Classes impacted by withdrawals

Enrollment dropped about 4% this year because students withdrew from at least one class, and data suggested it’s because of COVID-19.

This change is between March 12 through April 12 compared to last year when the drop in enrollment was at about 2%.

Dean of Institutional Effectiveness Amari Williams provided charts to compare dropped classes and how many students withdrew with an “Excused Withdrawal” (EW) since the transition announcement.

“What we’re seeing is that for many of the populations that are more vulnerable, they’re being impacted greater with the [COVID-19] crisis,” Williams said.

Williams said the 2% was used as a baseline for the comparison and is normal. He said these are students who choose to take a “W” in their courses.

Williams said the 4% comes from the average in the college that varies from each discipline.

For instance, he said enrollment in technical theater decreased by 44%. However, the discipline is smaller compared to English. Because it’s smaller, that means there is less enrollment and fewer classes offered.
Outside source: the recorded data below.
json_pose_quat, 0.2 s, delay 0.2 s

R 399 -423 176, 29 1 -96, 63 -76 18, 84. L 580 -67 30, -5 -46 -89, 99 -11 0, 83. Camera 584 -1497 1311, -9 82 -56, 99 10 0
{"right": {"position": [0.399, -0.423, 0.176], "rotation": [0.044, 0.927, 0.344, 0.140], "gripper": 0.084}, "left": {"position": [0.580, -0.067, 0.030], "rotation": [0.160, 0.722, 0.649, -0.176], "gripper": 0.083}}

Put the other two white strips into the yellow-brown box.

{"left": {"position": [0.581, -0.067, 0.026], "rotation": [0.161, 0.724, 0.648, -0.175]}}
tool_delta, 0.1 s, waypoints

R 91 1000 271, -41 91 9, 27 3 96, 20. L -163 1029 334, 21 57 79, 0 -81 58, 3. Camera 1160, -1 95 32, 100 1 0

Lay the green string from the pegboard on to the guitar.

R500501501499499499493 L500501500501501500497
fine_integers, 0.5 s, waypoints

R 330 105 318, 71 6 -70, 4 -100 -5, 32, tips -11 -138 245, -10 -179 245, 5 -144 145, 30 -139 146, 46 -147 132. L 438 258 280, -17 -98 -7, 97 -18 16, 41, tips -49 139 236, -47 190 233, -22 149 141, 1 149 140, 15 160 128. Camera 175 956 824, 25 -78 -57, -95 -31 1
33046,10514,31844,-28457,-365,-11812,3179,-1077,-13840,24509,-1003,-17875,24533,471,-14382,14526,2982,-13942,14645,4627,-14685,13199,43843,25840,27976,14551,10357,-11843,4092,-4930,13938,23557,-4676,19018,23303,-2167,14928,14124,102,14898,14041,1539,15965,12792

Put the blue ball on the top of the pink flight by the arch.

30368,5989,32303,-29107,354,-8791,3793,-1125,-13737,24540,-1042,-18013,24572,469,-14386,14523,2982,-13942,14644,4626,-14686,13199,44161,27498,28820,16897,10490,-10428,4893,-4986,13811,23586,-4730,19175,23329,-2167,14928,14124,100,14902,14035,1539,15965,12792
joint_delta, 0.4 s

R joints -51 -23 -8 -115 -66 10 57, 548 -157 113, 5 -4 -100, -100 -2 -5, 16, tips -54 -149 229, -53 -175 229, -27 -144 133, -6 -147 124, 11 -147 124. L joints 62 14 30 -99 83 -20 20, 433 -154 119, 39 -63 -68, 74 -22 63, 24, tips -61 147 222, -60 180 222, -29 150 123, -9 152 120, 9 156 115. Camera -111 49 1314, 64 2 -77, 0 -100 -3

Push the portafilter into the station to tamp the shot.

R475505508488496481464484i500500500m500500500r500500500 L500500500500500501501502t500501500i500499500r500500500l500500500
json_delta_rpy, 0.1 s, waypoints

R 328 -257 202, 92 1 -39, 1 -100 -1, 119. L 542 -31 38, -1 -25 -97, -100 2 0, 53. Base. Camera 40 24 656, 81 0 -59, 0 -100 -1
To prepare to go to the summer and fall semesters, Williams and his team are looking at specific populations and the daily enrollment drops. They’re also trying to see if there is a trend in the drop in enrollment.

This year, of those who withdrew between March and April, an average of 43% were female, and 57% were male, according to the graphs. For ethnicity, 61% were underrepresented, and 39% were represented.

Of those same students, Williams said eligible Pell Grant students who withdrew were consistent to about 35% to 40%. Depending on the day, the number would sometimes reach up to 60%.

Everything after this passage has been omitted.